Sulekh Roy, 31, and Manish Singh, 27, were later shifted to Apollo and driver Jahangir Alam to Charnock Hospital.
Apollo was the closest. Why did the cops take them to NRS? asked Sahelis uncle Ramanath Ganguly.
The norms say police must take accident victims to the nearest healthcare unit. They do not say this unit has to be a state-run hospital. Traffic police bosses admitted this, with special additional commissioner Ranveer Kumar promising to investigate.
We kept asking (the NRS doctors) to discharge Sulekh and Saheli, who were critical, but even after some 90 minutes they kept saying the paperwork wasnt ready. Sulekh would have died too had we not got him shifted, a colleague said.

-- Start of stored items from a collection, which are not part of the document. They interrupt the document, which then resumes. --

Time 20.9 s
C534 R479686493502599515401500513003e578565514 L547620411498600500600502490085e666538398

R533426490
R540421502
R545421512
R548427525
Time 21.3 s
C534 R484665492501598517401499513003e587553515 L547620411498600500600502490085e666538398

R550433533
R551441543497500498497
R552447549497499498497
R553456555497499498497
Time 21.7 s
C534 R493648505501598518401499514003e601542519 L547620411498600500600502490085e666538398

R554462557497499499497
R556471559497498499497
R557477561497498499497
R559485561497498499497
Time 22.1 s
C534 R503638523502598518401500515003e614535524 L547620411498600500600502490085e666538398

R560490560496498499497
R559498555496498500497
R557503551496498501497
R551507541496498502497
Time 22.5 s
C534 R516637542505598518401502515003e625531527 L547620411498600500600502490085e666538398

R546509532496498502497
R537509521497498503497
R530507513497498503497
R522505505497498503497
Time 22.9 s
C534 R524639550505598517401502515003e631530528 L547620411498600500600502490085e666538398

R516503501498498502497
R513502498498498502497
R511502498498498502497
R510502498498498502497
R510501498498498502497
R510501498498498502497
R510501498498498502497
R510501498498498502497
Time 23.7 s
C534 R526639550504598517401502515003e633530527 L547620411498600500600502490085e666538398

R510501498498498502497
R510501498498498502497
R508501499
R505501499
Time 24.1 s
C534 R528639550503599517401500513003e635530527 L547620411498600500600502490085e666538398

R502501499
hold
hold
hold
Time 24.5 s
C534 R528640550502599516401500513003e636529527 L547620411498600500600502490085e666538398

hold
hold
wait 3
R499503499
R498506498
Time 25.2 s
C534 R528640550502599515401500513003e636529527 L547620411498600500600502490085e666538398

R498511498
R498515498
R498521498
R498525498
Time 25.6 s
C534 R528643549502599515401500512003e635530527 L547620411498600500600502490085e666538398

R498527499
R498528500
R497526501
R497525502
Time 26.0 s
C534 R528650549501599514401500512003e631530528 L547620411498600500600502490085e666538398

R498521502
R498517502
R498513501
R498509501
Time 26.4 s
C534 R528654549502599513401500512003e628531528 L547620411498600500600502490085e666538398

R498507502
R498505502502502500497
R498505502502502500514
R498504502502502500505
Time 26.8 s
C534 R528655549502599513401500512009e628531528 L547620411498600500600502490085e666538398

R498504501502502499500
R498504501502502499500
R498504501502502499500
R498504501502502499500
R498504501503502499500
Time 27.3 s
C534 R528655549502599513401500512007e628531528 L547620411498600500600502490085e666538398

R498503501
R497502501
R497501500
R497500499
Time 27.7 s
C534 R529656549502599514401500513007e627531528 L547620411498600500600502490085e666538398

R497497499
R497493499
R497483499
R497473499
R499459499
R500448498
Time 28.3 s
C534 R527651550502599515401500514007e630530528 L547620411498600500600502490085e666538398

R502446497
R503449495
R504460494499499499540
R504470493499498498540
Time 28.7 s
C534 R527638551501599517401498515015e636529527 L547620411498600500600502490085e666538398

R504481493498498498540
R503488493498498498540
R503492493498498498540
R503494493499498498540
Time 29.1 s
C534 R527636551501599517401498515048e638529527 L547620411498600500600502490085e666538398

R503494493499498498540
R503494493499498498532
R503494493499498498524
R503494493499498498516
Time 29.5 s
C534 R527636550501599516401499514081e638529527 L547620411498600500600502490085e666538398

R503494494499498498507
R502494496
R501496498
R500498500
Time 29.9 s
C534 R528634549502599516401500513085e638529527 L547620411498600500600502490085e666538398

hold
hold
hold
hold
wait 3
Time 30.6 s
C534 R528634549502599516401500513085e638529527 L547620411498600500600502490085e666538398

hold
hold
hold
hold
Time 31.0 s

NRS medical superintendent L.K. Ghosh denied any complaint from the patients relatives but promised an inquiry on Monday.
Sulekh, with face and leg fractures and brain clots, is in the ICU, critical but stable. Singh has a dislocated hip.
Saheli had been a member of Deccans ground support staff for three years. Her father Prabir Roy is a retired bank official.